Мне очень нравилось, как она неожиданно усаживалась на стену или на разрушенную колонну среди обломков заднего двора Столпов Помпея, и погружалась в беспросветную печаль по поводу некоей идеи, только что ее осенившей. «Ты правда в это веришь?» — говорила она с такой печалью в голосе, что я бывал тронут и позабавлен одновременно. «А почему ты улыбаешься? Ты всегда улыбаешься, когда речь идет о самых серьезных вещах». Если бы она меня понимала, то обнаружила бы когда-нибудь, что те из нас, кто обладает глубокими чувствами и кто осознает неугасимый сумбур человеческой мысли, могут дать лишь один ответ — ироничную нежность и молчание.
Алмазной от звезд ночью, в которой светлячки в шуршащей сухой траве отдавали свое призрачное розовато-лиловое сверкание небу, не оставалось ничего, кроме как сидеть около нее, гладить эту темноволосую голову и молчать. Где-то под нами, подобно темной реке, несла свой смысл благородная цитата, которую Балтазар взял в качестве образчика абстракции и которую он зачитал голосом, слегка дрожащим от волнения и усталости. «День тела есть ночь духа. Когда тела оканчивают свой труд, человеческий дух начинает свою работу, а сон духа есть пробуждение тела». И потом, как удар грома: «Зло — это добро наизнанку».
Я долго сомневался в том, что Нессим держит ее в поле своего зрения; в конце концов, она казалась свободной, как летучая мышь, чтобы по ночам облететь город, и никогда я не слышал, чтобы от нее требовали отчета. Нелегко следить за таким изменчивым существом, в столь многих точках касающимся жизни города. Тем не менее, весьма вероятно, что за ней наблюдали, иначе не обошлось бы без неприятностей. Однажды они пригласили меня на обед. Когда не было гостей, мы обедали в небольшом павильоне в дальнем конце сада, где летняя прохлада могла смешиваться с шепотом воды, вытекающей из четырех львиных голов по краям фонтана. Именно в тот раз Жюстина опаздывала, и Нессим сидел один, опустив завеси, спиной к западу и длинными мягкими пальцами задумчиво полировал желтый нефрит из своей коллекции.

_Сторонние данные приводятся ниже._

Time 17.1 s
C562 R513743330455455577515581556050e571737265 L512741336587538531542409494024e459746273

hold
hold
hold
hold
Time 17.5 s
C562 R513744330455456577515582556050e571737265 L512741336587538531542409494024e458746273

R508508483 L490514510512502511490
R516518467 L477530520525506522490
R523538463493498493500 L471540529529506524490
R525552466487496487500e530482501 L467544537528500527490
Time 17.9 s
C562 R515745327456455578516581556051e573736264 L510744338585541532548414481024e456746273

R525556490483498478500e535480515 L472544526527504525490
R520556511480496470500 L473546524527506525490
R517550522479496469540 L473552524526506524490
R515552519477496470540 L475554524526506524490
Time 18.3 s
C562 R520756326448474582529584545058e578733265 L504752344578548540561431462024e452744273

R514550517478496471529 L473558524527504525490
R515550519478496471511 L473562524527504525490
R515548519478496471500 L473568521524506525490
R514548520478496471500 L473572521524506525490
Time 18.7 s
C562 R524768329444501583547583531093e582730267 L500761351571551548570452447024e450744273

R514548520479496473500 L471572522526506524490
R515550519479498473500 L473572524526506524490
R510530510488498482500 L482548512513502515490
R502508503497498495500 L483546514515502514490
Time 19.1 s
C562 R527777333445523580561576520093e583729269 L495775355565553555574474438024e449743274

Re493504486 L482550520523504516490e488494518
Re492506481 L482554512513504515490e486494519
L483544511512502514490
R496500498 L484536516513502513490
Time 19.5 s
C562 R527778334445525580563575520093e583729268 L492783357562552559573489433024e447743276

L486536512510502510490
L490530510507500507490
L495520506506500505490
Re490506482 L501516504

Прошло уже сорок минут с назначенного часа и он успел подать знак, чтобы накрывали, когда маленький черный телефон издал тихий тонкий звук. Он подошел к столу, со вздохом поднял трубку, и я услышал, как он нетерпеливо сказал «да»; потом он некоторое время говорил тихим голосом, вдруг перейдя на арабский, и на мгновение мне показалось, что с ним по телефону говорил Мнемджан. Я не знаю, почему я почувствовал это. Он что-то быстро нацарапал на конверте и, положив трубку, на секунду застыл, вспоминая, что написал. Потом он повернулся ко мне и неожиданно сказал: «Жюстине может потребоваться наша помощь. Ты пойдешь со мной?» И, не ожидая ответа, сбежал по ступенькам, мимо пруда с лилиями — по направлению к гаражу. Я старался поспевать за ним, и ему потребовалось всего несколько минут, чтобы выехать на небольшой спортивной машине на улицу Фуада и начать путь вниз, к морю. Хотя было еще не поздно, прохожие встречались редко, и мы неслись вдоль изгибающихся склонов Эспланады по направлению к яхт-клубу, догоняя немногочисленные запряженные лошадьми кареты («повозки любви»), слоняющиеся вверх-вниз возле моря.